More

shad42 · 2026-02-28T05:04:12 1772255052

In some ways: we use their product and they use Mendral

shad42 · 2026-02-27T22:59:31 1772233171

100% and LLMs have tons of related training data

shad42 · 2026-02-27T22:58:08 1772233088

very interesting, curious if there is any downside to running this at scale (compute?)

generallyjosh · 2026-02-28T00:33:45 1772238825

I'd assume it probably depends how large and varied your logs are?

But, my guess, I could see an algorithm like that being very fast. It's basically just doing a form of compression, so I'm thinking ballpark, like similar amount to just zipping the log

Can't be anything CLOSE to the compute cost of running any part of the file through an LLM haha

shad42 · 2026-02-27T21:36:34 1772228194

We did not want to make the post engineering-focused, but we have 18 companies in production today (we wrote about PostHog in the blog). At some point we should post some case studies. The metric we track for usefulness is our monthly revenue :)

shad42 · 2026-02-27T20:08:41 1772222921

Mendral is replacing a human Platform Engineer. It debugs the CI logs, look at the commit associated, look at the implementation of the tests, etc... It then proposes fixes and takes care of opening a PR.

We wrote about how this works for PostHog: https://www.mendral.com/blog/ci-at-scale

shad42 · 2026-02-27T20:07:16 1772222836

There is a cost associated with each investigation (that the Mendral agent is doing). And we spend time tuning the orchestration between agents. Yes expensive but we're making money on top of what it costs us.
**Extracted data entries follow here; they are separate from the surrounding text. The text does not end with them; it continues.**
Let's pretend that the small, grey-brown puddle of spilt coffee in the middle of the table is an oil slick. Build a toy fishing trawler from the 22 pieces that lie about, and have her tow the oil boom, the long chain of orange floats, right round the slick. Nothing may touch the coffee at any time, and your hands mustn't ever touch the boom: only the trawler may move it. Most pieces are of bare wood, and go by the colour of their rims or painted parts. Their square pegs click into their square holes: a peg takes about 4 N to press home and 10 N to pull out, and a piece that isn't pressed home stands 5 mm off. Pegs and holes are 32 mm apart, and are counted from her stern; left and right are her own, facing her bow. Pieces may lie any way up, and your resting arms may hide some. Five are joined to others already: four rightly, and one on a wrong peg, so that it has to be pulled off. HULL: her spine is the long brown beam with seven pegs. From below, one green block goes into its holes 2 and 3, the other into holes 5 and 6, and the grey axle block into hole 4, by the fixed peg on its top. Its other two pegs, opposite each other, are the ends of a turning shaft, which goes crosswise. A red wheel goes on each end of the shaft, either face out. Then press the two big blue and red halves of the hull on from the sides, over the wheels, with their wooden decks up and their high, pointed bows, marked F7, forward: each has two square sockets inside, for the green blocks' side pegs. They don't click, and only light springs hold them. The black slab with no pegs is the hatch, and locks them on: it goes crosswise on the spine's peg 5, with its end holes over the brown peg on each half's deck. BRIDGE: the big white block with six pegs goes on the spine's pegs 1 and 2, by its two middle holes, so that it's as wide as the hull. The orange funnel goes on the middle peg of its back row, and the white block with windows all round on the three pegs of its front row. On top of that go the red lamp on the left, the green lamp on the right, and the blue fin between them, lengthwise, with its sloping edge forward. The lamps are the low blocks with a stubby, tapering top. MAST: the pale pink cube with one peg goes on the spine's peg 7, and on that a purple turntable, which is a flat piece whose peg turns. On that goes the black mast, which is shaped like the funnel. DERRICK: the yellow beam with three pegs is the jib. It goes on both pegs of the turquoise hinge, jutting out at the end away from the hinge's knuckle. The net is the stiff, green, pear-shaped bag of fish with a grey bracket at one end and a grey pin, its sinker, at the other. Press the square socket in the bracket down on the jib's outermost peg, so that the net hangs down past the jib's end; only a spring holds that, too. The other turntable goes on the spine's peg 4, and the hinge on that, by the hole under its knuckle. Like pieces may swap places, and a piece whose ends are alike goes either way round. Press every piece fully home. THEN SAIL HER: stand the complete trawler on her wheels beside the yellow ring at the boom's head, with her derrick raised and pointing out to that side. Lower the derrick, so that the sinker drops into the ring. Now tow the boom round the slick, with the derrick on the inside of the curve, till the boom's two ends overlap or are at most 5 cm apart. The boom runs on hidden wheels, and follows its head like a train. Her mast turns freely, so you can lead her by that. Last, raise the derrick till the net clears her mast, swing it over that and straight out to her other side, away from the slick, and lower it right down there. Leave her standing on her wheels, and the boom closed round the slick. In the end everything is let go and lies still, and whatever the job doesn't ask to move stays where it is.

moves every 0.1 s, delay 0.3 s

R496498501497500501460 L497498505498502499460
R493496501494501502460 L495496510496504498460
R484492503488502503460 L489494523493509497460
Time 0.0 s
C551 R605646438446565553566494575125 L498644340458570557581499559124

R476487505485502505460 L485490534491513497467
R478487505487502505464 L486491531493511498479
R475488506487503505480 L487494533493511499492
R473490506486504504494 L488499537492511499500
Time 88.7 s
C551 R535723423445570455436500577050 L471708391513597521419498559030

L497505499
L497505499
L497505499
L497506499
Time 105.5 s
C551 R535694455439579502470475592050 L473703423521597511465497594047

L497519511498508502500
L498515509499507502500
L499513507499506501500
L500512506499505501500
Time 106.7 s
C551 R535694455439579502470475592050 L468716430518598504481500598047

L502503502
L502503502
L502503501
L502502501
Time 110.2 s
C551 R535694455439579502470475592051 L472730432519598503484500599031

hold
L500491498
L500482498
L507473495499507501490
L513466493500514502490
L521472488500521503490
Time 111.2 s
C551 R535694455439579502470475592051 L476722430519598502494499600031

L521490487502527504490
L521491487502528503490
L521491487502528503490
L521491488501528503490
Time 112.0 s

So far we were able to take the cost down while increasing the relevance of each root cause analysis.

We're writing another post about that specifically, we'll publish it sometimes next week

nikita2206 · 2026-02-28T19:41:17 1772307677

What is your pricing like? Do you do usage based pricing by any chance?

shad42 · 2026-02-27T19:27:06 1772220426

I agree, we automated in the Mendral agent what is time consuming for human (like debugging a flaky test), but it will need permission to confirm the remediation and open a PR.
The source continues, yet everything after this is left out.